Here Root_data.Minimal.Stable.V2 refers to this type: https://github.com/MinaProtocol/mina/blob/4495af5caea5e1bb2f98f92592c065f93a586ade/src/lib/transition_frontier/frontier_base/root_data.ml#L114

and I think this defines a type family like thing for what the value types is depending on the key: https://github.com/MinaProtocol/mina/blob/4495af5caea5e1bb2f98f92592c065f93a586ade/src/lib/transition_frontier/persistent_frontier/database.ml#L74-L86

Geometer1729 commented 4 months ago

mina_net2/blocksdb

Based on the language server hovers in this code: https://github.com/MinaProtocol/mina/blob/4495af5caea5e1bb2f98f92592c065f93a586ade/src/lib/block_storage/block_storage.ml#L113-L118 It seems like the key here is Blake2.t and the values are Mina_block.Body.t I can't find where the path for this database is defined, so I'm just going by it being LMDB and the module name being appropriate.

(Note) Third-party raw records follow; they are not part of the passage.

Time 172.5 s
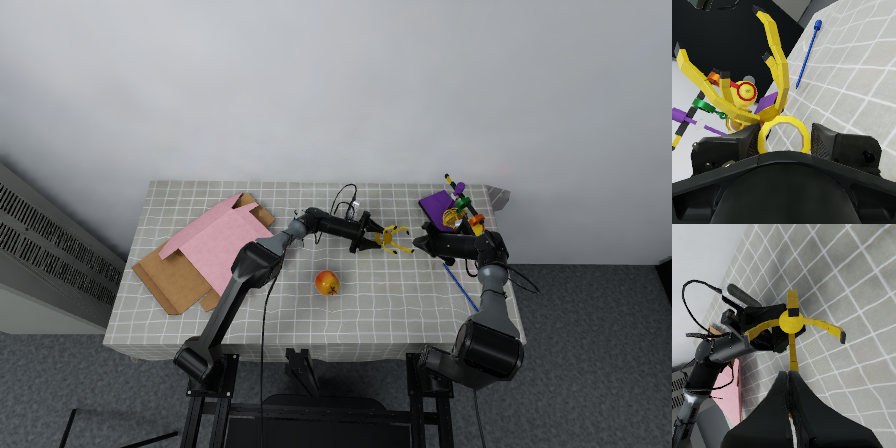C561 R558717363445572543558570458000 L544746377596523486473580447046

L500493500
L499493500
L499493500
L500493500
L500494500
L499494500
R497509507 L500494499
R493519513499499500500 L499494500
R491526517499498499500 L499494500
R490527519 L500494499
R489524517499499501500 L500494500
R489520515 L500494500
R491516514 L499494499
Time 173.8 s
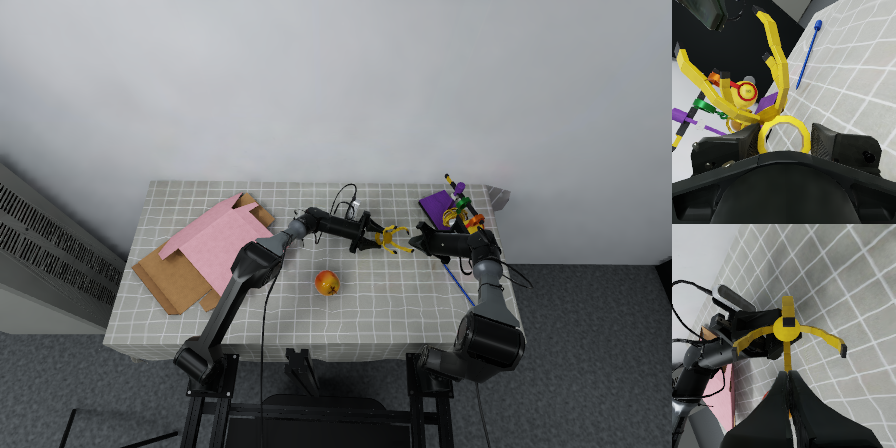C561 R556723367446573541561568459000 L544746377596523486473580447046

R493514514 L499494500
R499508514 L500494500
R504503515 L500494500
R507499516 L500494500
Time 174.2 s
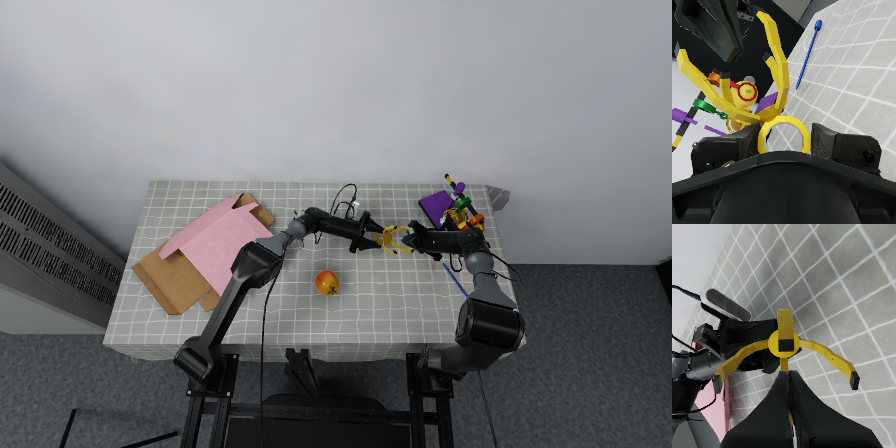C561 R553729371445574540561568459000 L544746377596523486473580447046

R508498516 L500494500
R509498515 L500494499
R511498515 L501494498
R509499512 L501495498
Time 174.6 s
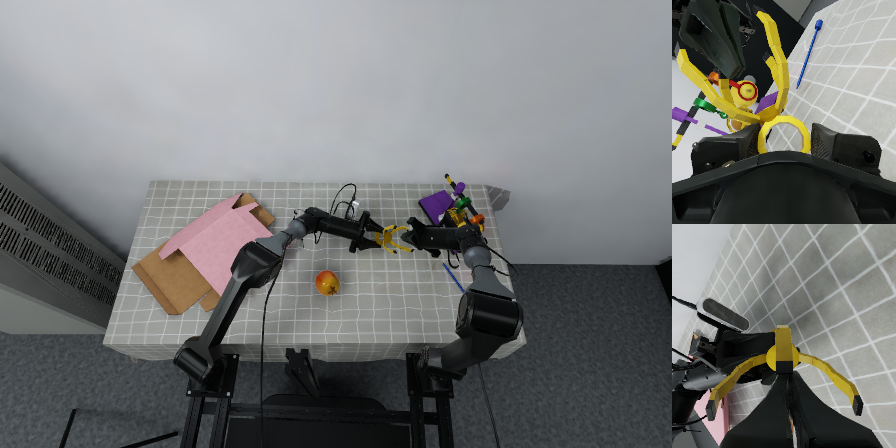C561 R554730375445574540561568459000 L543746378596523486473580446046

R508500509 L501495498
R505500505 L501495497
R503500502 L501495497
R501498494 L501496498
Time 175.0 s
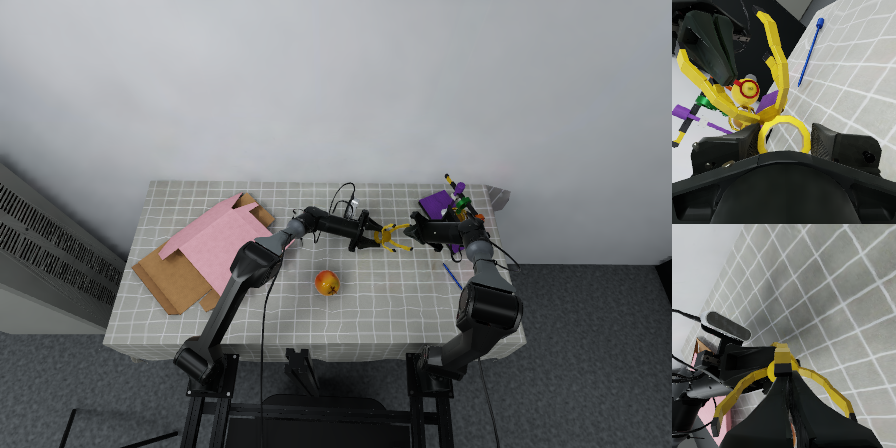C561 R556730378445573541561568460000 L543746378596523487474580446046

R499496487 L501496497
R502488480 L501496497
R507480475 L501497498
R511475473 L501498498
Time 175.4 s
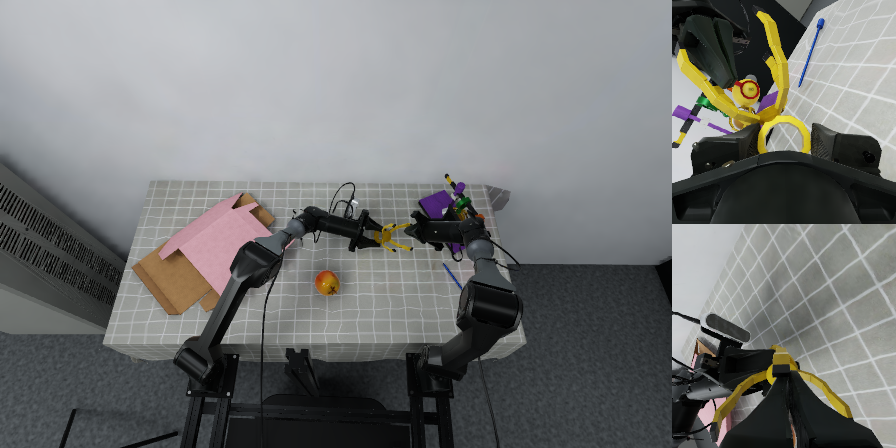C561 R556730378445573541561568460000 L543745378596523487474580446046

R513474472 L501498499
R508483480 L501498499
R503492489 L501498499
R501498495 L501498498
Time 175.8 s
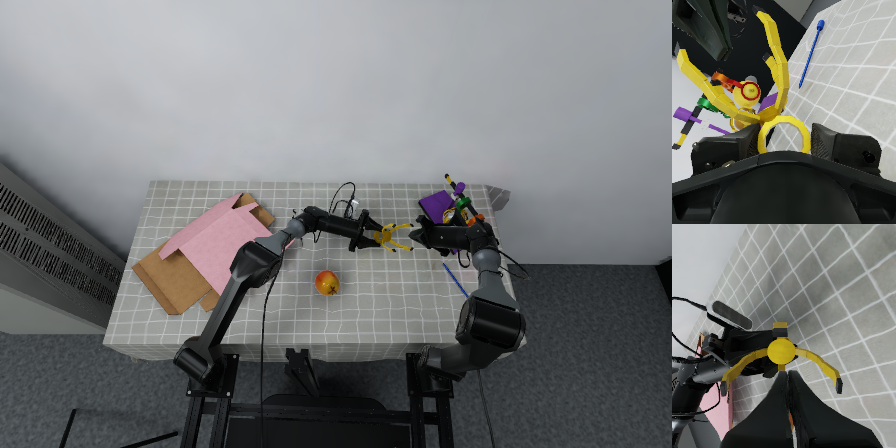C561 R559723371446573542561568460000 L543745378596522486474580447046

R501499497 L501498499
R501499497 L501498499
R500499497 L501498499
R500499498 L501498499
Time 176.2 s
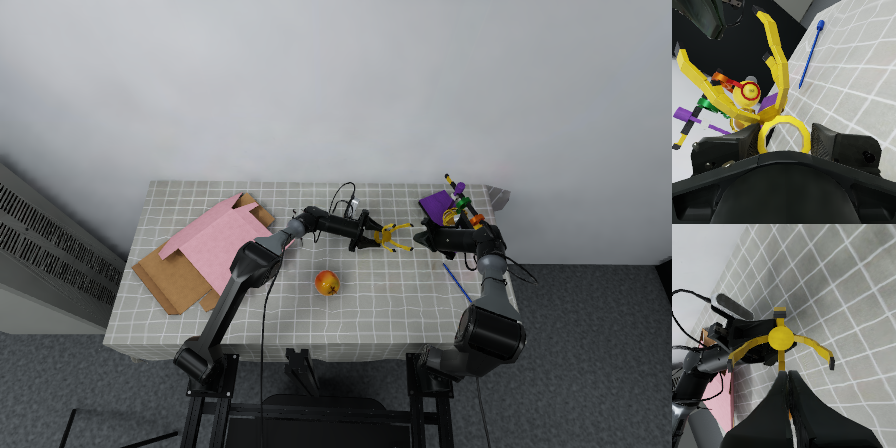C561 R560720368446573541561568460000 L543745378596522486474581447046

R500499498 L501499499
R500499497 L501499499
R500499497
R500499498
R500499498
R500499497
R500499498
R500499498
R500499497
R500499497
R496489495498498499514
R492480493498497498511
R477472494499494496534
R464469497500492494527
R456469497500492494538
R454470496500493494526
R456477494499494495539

Geometer1729 commented 4 months ago

genesis

This comment seems to confirm that the ledger here is the genesis ledger in rocksdb https://github.com/MinaProtocol/mina/blob/5dcc6777f10c940aae446cbb7877ca20edf0dcd9/src/lib/genesis_ledger_helper/genesis_ledger_helper.ml#L292-L308

The language server links that commit to this https://github.com/MinaProtocol/mina/blob/5dcc6777f10c940aae446cbb7877ca20edf0dcd9/src/lib/merkle_mask/masking_merkle_tree.ml#L617-L640 The database part of which seems to be Base.set_batch parent account_data ; Which again following the language server seems to come from here https://github.com/MinaProtocol/mina/blob/5dcc6777f10c940aae446cbb7877ca20edf0dcd9/src/lib/merkle_mask/inputs_intf.mli#L29-L40 I'm not entirely sure what's going on, but this seems to be pointing to the same code as the root/snarked_ledger. So I checked if the outputs looked comparable in the hopes they are the same types which would make sense I think given both databases represent snapshots of the ledger. The outputs are extremely similar last few lines of genesis_ledger:

$tid!0x3BD4E3A4BEC457DC36730A0295CB9542CF01AEDC6EC0F3A03240314649D90CF6 ==> rb5V̛,IA~:
$tid!0x3BD55C98C4DF679BF75D58287C49464CF382C94E0F493339E2C3AD996EEAF377 ==>
Q       1Hz>\~)4jW<8m
$tid!0x3BD611554C36EADB0C2FF4FD7831B035C1150534CE07515C901125CE1D7F82E8 ==> :o<p~e_Lg=($k<
$tid!0x3BD8498E090010ED1FCE99004B9D9E3B0A8E7C91F71B9283B333277236A54EFA ==> s-@_N6    R)pMI~
id!0x3BDA4F97891922FDEB5018F7F1C1C8756191778C3B07DDC685B4D9321263A305 ==> O3{W2~
"X"i;dV]        K6
$tid!0x3BDA9A6DFF6496A75B097EB7BB7949CB27A2374D505E4D1E3B44D032B4FEACA0 ==> 4)x|Au]y_6$fLa-
$tid!0x3BDAF9FF99C601137912EA4191D6EF2E3DCAD5A4F508B3584A8972CAC1A8B04D ==> fh0y)yUxP0

last few lines of snarked_ledger

$tid!0x3BD4E3A4BEC457DC36730A0295CB9542CF01AEDC6EC0F3A03240314649D90CF6 ==> rb5V̛,IA~:
$tid!0x3BD55C98C4DF679BF75D58287C49464CF382C94E0F493339E2C3AD996EEAF377 ==>
Q       1Hz>\~)4jW<8m
$tid!0x3BD611554C36EADB0C2FF4FD7831B035C1150534CE07515C901125CE1D7F82E8 ==> :o<p~e_Lg=($k<
$tid!0x3BD8498E090010ED1FCE99004B9D9E3B0A8E7C91F71B9283B333277236A54EFA ==> s-@_N6    R)pMI~
id!0x3BDA4F97891922FDEB5018F7F1C1C8756191778C3B07DDC685B4D9321263A305 ==> O3{W2~
"X"i;dV]        K6
$tid!0x3BDA9A6DFF6496A75B097EB7BB7949CB27A2374D505E4D1E3B44D032B4FEACA0 ==> 4)x|Au]y_6$fLa-
$tid!0x3BDAF9FF99C601137912EA4191D6EF2E3DCAD5A4F508B3584A8972CAC1A8B04D ==> fh0y)yUxP0

They are not actually completely identical per diff, but having several lines in common makes it feel like a safe bet the types are the same. So the key should be Location.t and the value should be Toeken_id.Set.t like in root/snarked_ledger

Geometer1729 commented 4 months ago

wallets/store/<..>

AFAICT there are no databases in here, just keys in individual files. Based on this it looks like the private keys are stored separately from public keys and the filenames of the private keys depend on the public keys. https://github.com/MinaProtocol/mina/blob/5dcc6777f10c940aae446cbb7877ca20edf0dcd9/src/lib/secrets/wallets.ml#L18-L30

Here it seems to be parsing the key but just reading plain lines from a file https://github.com/MinaProtocol/mina/blob/5dcc6777f10c940aae446cbb7877ca20edf0dcd9/src/lib/secrets/wallets.ml#L58

I was able to run a node with a wallet, but the wallets/store/ directory remains empty at least for an hour or two. I assume I would need to actually produce a block for this code to run. So I haven't been able to confirm that this is the actual behavior of a node.